Los conceptos vertidos en esta sección no reflejan necesariamente la línea editorial de Nodal. Consideramos importante que se conozcan porque contribuyen a tener una visión integral de la región.

El descubrimiento de que podrían perder la segunda vuelta ha modificado el perfil de la campaña fujimorista. En pocos días Keiko Fujimori ha pasado de la búsqueda del voto moderno a una agenda electoral regresiva. Hasta ahora hay dos lógicas en esto: buscar públicos que nadie ha querido cortejar, y terminar de ganarse al votante más conservador.

En lo primero ha iniciado un peligroso juego de concesiones a la minería ilegal puneña, como una forma de paliar sus debilidades en el sur del país. Pero esto no solo tiene serios bemoles ambientales y sociales, sino que también lleva a pensar en una desesperada simpatía por otros sectores de la economía ilegal del país.

En lo segundo ha empezado a dar marcha atrás respecto de algunas de sus posturas más liberales en la ruleta de las declaraciones. Esta semana han sido la unión civil y el aborto, que alguna vez le parecieron aceptables, y que algunos de sus cuadros apoyan. Aquí la idea es reforzar la presencia entre los sectores más conservadores de las diversas iglesias.

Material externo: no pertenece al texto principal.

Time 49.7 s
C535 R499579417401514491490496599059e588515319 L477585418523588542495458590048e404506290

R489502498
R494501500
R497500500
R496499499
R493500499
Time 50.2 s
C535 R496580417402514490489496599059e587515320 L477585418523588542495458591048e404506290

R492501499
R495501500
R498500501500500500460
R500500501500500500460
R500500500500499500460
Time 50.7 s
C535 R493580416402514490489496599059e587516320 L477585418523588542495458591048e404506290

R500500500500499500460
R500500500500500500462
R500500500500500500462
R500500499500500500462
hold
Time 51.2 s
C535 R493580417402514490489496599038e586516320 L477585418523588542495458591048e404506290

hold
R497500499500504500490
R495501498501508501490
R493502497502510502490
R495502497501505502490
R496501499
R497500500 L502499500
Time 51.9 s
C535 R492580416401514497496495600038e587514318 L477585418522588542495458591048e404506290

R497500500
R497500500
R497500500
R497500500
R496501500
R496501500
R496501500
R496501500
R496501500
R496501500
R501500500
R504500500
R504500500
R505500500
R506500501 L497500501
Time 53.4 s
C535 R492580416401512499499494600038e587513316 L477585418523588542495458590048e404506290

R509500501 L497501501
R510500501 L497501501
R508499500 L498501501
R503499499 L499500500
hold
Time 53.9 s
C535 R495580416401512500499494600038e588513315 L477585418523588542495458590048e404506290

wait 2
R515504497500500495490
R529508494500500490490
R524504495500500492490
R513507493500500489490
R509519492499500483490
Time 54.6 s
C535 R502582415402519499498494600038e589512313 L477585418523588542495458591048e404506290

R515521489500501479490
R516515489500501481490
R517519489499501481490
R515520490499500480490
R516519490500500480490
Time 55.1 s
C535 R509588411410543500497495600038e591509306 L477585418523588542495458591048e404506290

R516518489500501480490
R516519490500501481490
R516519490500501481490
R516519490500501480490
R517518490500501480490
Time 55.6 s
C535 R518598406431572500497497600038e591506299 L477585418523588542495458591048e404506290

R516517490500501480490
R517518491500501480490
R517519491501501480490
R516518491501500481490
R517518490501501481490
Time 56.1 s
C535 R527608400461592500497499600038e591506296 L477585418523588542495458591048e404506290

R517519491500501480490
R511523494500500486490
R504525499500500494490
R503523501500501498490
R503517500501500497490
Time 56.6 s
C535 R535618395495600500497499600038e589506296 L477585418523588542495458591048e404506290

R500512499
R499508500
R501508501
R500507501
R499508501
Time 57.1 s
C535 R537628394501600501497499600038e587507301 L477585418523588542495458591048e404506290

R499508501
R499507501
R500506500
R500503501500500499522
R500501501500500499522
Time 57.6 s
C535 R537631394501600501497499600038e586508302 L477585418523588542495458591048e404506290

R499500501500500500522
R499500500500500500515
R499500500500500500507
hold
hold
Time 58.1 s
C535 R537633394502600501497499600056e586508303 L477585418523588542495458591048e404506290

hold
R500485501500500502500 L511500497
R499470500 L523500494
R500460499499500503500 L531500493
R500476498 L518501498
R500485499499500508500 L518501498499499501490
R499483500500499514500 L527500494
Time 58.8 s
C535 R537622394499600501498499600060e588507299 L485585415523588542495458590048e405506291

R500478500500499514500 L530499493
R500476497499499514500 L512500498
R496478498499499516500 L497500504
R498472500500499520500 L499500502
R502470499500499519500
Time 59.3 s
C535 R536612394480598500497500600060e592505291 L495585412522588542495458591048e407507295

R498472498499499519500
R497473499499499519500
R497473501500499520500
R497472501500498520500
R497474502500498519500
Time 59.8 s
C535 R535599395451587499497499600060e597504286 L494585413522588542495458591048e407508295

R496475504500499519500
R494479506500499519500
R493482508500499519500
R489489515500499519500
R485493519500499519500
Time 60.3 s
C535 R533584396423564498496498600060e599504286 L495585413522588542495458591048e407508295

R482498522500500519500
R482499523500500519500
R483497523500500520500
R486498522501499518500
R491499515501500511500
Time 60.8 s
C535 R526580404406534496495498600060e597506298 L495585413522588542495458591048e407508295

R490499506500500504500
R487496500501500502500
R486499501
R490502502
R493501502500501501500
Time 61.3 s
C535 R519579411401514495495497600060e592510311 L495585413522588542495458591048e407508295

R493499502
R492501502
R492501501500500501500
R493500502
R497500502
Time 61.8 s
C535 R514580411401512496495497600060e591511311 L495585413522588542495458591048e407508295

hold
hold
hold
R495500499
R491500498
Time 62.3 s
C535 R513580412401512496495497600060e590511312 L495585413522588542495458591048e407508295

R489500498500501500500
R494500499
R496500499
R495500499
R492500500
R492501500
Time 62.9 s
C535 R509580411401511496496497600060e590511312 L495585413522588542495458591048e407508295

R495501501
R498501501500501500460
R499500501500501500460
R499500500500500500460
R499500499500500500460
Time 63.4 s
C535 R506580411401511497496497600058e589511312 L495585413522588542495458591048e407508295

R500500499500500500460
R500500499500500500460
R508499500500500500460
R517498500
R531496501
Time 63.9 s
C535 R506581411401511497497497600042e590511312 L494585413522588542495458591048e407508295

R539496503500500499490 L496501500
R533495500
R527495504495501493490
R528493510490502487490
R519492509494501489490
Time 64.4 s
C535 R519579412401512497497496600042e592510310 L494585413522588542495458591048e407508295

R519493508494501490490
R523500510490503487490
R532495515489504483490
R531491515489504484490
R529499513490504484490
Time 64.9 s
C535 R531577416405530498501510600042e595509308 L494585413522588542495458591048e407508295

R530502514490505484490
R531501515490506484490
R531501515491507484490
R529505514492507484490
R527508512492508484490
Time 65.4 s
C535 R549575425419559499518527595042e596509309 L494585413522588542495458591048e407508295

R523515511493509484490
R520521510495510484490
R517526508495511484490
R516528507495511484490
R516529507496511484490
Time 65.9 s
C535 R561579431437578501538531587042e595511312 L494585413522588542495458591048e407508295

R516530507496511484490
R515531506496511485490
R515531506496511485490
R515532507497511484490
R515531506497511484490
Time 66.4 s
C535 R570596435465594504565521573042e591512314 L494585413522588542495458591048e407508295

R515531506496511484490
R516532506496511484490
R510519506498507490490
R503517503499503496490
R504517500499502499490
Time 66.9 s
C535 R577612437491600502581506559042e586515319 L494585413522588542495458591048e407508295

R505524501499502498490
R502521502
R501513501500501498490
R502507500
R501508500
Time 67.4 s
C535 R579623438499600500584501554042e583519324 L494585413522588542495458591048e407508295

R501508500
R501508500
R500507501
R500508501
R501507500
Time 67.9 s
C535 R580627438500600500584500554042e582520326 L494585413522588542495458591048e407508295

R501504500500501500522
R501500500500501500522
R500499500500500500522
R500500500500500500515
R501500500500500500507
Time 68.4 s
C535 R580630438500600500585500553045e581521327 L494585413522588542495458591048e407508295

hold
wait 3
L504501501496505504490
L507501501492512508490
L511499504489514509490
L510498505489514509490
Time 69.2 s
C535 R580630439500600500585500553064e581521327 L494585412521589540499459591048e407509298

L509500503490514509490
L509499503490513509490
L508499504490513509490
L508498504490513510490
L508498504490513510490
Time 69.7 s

Si hubiera que buscar el momento de decisión para este cambio en la campaña, uno sería la encuesta Ipsos que la puso 4% debajo de Pedro Pablo Kuczynski a fines de abril, y otro el feroz embate de su hermano Kenji contra ella por esos días. En esos dos hechos termina la imagen victoriosa, liberalizante y olímpica de la candidata fujimorista.

Ahora ella está buscando algo que se parezca más al estilo de algo llamable el fujimorismo eterno, la amalgama de derecha ideológica y pragmatismo desembozado. Una parte del propósito es evitar nuevos choques con su propia gente, y otra llegar a sectores con los que el liberal PPK no puede o no quiere vincularse en la campaña.

Con la nueva imagen que está desarrollando Fujimori abre todavía más algunos de sus flancos débiles: el creciente recuerdo de los oscuros años 90, la vinculación con los sectores más reaccionarios del país, la idea de que en última instancia es Alberto Fujimori quien lleva las riendas en esta nueva campaña que empieza a aparecer.

Es de suponer que todo esto llevará a PPK a adecuar su estrategia a las oportunidades que se le están presentando.